Before: BALDOCK,** WARDLAW, and BERZON, Circuit Judges.

      San Joaquin County Employees’ Retirement Association (“SJCERA”)

appeals the district court’s order granting summary judgment to Travelers Casualty

and Surety Company of America (“Travelers”) on SJCERA’s claims for breach of

      *
             This disposition is not appropriate for publication and is not precedent
except as provided by Ninth Circuit Rule 36-3.
      **
            The Honorable Bobby R. Baldock, United States Circuit Judge for the
U.S. Court of Appeals for the Tenth Circuit, sitting by designation.
contract, breach of good faith and fair dealing, and declaratory relief.
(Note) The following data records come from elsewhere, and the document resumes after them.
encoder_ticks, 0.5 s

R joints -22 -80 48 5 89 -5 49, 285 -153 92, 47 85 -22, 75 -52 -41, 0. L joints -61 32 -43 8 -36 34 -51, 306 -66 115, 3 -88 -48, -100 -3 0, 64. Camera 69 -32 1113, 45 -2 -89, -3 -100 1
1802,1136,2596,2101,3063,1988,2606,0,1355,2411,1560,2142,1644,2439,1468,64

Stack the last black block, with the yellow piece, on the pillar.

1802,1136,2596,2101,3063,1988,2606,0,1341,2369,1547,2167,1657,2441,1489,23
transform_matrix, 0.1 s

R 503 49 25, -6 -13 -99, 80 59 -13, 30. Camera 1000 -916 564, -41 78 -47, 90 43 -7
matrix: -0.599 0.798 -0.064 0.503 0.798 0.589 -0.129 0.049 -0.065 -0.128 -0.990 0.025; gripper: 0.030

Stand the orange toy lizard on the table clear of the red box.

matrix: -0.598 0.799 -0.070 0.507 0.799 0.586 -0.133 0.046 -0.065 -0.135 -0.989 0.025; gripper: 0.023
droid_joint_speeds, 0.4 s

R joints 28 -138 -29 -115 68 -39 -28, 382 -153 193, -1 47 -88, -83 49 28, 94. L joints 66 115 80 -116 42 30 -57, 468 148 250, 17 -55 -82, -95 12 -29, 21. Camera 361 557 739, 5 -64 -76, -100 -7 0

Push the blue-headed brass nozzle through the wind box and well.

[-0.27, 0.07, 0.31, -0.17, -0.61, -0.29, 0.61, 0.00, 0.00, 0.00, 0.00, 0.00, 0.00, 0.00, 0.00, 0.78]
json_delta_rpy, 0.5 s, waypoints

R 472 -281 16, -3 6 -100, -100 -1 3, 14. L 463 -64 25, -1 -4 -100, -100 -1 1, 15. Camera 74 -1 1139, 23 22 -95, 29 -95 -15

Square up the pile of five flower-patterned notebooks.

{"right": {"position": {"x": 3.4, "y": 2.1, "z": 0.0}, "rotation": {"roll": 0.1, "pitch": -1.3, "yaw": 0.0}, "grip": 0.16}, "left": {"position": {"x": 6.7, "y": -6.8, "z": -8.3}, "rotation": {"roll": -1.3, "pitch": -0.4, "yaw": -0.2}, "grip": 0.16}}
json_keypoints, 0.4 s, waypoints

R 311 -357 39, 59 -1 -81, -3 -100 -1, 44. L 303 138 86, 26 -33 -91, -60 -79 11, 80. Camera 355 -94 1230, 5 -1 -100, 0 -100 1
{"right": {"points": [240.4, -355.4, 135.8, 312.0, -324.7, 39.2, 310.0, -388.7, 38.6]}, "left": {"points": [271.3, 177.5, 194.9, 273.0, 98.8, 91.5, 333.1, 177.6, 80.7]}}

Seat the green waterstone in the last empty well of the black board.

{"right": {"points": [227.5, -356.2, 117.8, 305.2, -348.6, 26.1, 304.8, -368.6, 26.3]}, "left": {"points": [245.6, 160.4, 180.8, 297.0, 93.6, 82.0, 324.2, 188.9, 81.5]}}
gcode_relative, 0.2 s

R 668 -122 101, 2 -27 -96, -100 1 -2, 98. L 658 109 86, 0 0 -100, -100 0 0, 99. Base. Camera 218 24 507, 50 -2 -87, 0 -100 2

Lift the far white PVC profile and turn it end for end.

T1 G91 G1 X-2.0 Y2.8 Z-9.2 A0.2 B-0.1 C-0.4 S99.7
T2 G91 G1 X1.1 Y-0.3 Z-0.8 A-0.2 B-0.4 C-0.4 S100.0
SJCERA’s

claims arise out of Travelers’ denial of coverage under the duty-to-defend clause in

SCJERA’s fiduciary liability insurance policy. We reverse.

      1. The policy’s Prior and Pending Proceeding Exclusion does not preclude

coverage of SJCERA’s defense in the underlying case, Allum v. San Joaquin Cty.

Employees’ Ret. Ass’n, No. STK-CV-UBC-2017-10696 (Cal. Super. Ct. filed Oct.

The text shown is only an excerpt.